We have the number of descendants of each phenotype product of the tri-hybrid cross.

Phenotype Number

  • pink, tall, happy            580
  • blue, dwarf, gloomy     601
  • pink, tall, gloomy         113
  • blue, dwarf, happy      107
  • blue, tall, happy              8
  • pink, dwarf, gloomy        6
  • blue, tall, gloomy          98
  • pink, dwarf, happy      101

Total number of individuals = 1614 = N

Knowing that the genes are linked, we can calculate genetic distances between them. First, we need to know their order in the chromosome, and to do so, we need to compare the phenotypes of the parental with the ones of the double recombinants. We can recognize the parental in the descendants because their phenotypes are the most frequent, while the double recombinants are the less frequent. So:

Parental)

  • Pink, tall, happy            580 individuals
  • Blue, dwarf, gloomy      601 individuals

Simple recombinant)

  • Pink Tall Gloomy           113 individuals
  • Blue, Dwarf, Happy       107 individuals
  • Blue Tall Gloomy             98 individuals
  • Pink Dwarf Happy          101 individuals

Double Recombinant)  

  • Blue Tall Happy                 8 individuals
  • Pink  Dwarf Gloomy           6 individuals  

Comparing them we realize that parental and double recombinant individuals differ in the position of the gene codifying for <u>color</u><u>.</u> They only change in the position of Blue and Pink. This suggests that the position of the color gene is in the middle of the other two genes, height and mood, because in a double recombinant only the central gene changes position in the chromatid.  

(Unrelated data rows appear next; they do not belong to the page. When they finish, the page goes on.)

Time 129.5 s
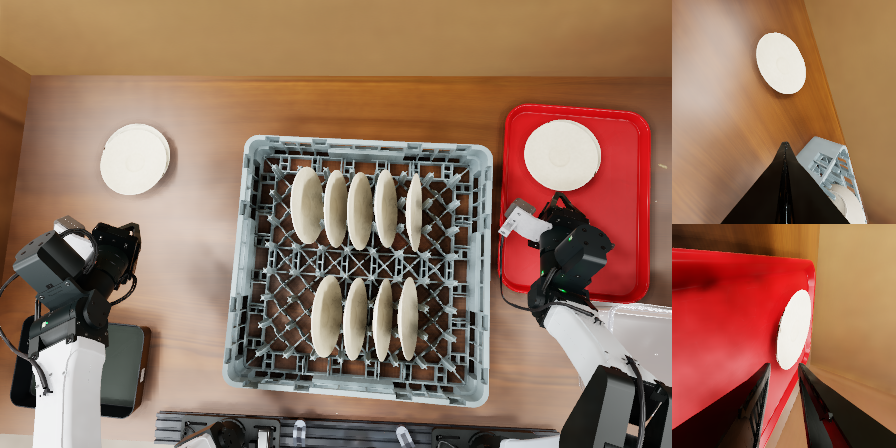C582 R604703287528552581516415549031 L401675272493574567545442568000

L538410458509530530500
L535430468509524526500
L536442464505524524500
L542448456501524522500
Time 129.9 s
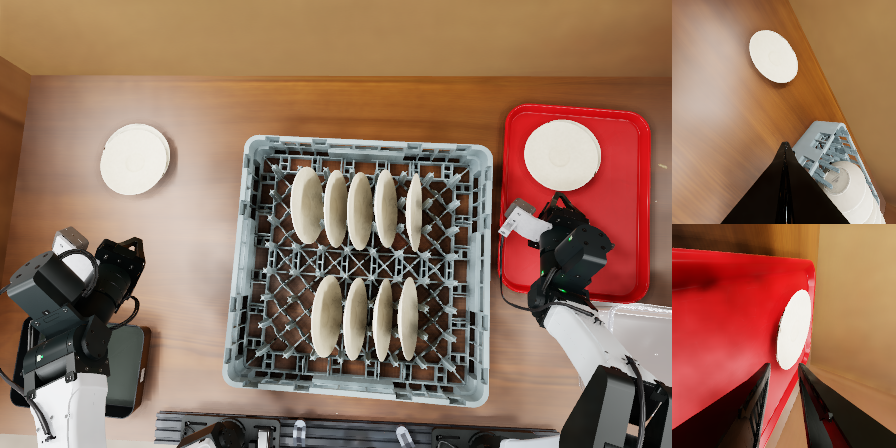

So, the alphabetic order of the genes is:

---- height ---- color ----- mood ----

Now we will call Region I to the area between Height and Color, and Region II to the area between Color and Mood.

Once established the order of the genes we can calculate distances between them, and we will do it from the central gene to the genes on each side. First We will calculate the recombination frequencies, and we will do it by region. We will call P1 to the recombination frequency between Height and color genes, and P2 to the recombination frequency between color and mood.

P1 = (R + DR) / N

P2 = (R + DR)/ N

Where: R is the number of recombinants in each region (the ones that have an intermediate phenotypic frequency), DR is the number of double recombinants in each region, and N is the total number of individuals.  So:

Region I

Tall------ Pink--------happy  (Parental) 580 individuals

Dwarf ---Pink------- Happy (Simple Recombinant) 101 individuals

Dwarf--- Pink-------Gloomy (Double Recombinant) 6 individuals

Dwarf----Blue-------Gloomy (Parental) 601 individuals

Tall ------Blue------- Gloomy (Simple Recombinant)  98 individuals

Tall ----- Blue------- Happy   (Double Recombinant) 8 individuals  

Region II

Tall------ Pink--------happy (Parental) 580 individuals

Tall-------Pink------- Gloomy (Simple Recombinant) 113 individuals

Dwarf----Pink------- Gloomy (Double Recombinant) 6 individuals

Dwarf----Blue-------Gloomy (Parental) 601 individuals

Dwarf ----Blue-------Happy (Simple Recombinant) 107 individuals

Tall ----- Blue------- Happy   (Double Recombinant) 8 individuals

In each region, the highlighted traits are the ones that suffered recombination.

  • P1 = (R + DR) / N

P1 = (101+6+98+8)/1614

P1 = 213/1614

P1 = 0.132    

  • P2= = (R + DR) / N

P2 = (113+6+107+8)/1614

P1 = 234/1614

P1 = 0.145

Now, to calculate the recombination frequency between the two extreme genes, height and mood, we can just perform addition or a sum:

  • P1 + P2= Pt

0.132 + 0.145 = Pt

0.277=Pt

The genetic distance will result from multiplying that frequency by 100 and expressing it in map units (MU). One centiMorgan (cM) equals one map unit (MU).  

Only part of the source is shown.